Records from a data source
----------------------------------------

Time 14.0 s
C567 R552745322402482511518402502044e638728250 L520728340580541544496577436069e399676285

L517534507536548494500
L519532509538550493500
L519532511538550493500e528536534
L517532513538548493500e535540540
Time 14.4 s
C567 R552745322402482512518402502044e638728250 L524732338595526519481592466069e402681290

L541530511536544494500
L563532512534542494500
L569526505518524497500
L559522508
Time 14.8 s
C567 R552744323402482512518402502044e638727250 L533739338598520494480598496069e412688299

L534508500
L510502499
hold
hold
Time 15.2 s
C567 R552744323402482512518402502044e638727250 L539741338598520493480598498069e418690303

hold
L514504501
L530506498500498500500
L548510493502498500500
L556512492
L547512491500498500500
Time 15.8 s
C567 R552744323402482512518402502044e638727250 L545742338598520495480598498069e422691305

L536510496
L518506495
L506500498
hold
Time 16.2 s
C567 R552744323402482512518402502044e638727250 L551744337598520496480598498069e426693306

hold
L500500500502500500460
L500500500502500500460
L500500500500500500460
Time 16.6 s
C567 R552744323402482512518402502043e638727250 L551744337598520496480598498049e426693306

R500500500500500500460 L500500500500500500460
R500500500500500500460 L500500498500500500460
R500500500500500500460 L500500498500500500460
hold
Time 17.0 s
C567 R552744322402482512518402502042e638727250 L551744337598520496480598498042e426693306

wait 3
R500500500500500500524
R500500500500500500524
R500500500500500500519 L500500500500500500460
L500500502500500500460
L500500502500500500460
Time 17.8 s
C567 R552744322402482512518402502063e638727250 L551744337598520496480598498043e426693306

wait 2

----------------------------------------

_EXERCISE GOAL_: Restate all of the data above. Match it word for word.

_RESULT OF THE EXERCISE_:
Time 14.0 s
C567 R552745322402482511518402502044e638728250 L520728340580541544496577436069e399676285

L517534507536548494500
L519532509538550493500
L519532511538550493500e528536534
L517532513538548493500e535540540
Time 14.4 s
C567 R552745322402482512518402502044e638728250 L524732338595526519481592466069e402681290

L541530511536544494500
L563532512534542494500
L569526505518524497500
L559522508
Time 14.8 s
C567 R552744323402482512518402502044e638727250 L533739338598520494480598496069e412688299

L534508500
L510502499
hold
hold
Time 15.2 s
C567 R552744323402482512518402502044e638727250 L539741338598520493480598498069e418690303

hold
L514504501
L530506498500498500500
L548510493502498500500
L556512492
L547512491500498500500
Time 15.8 s
C567 R552744323402482512518402502044e638727250 L545742338598520495480598498069e422691305

L536510496
L518506495
L506500498
hold
Time 16.2 s
C567 R552744323402482512518402502044e638727250 L551744337598520496480598498069e426693306

hold
L500500500502500500460
L500500500502500500460
L500500500500500500460
Time 16.6 s
C567 R552744323402482512518402502043e638727250 L551744337598520496480598498049e426693306

R500500500500500500460 L500500500500500500460
R500500500500500500460 L500500498500500500460
R500500500500500500460 L500500498500500500460
hold
Time 17.0 s
C567 R552744322402482512518402502042e638727250 L551744337598520496480598498042e426693306

wait 3
R500500500500500500524
R500500500500500500524
R500500500500500500519 L500500500500500500460
L500500502500500500460
L500500502500500500460
Time 17.8 s
C567 R552744322402482512518402502063e638727250 L551744337598520496480598498043e426693306

wait 2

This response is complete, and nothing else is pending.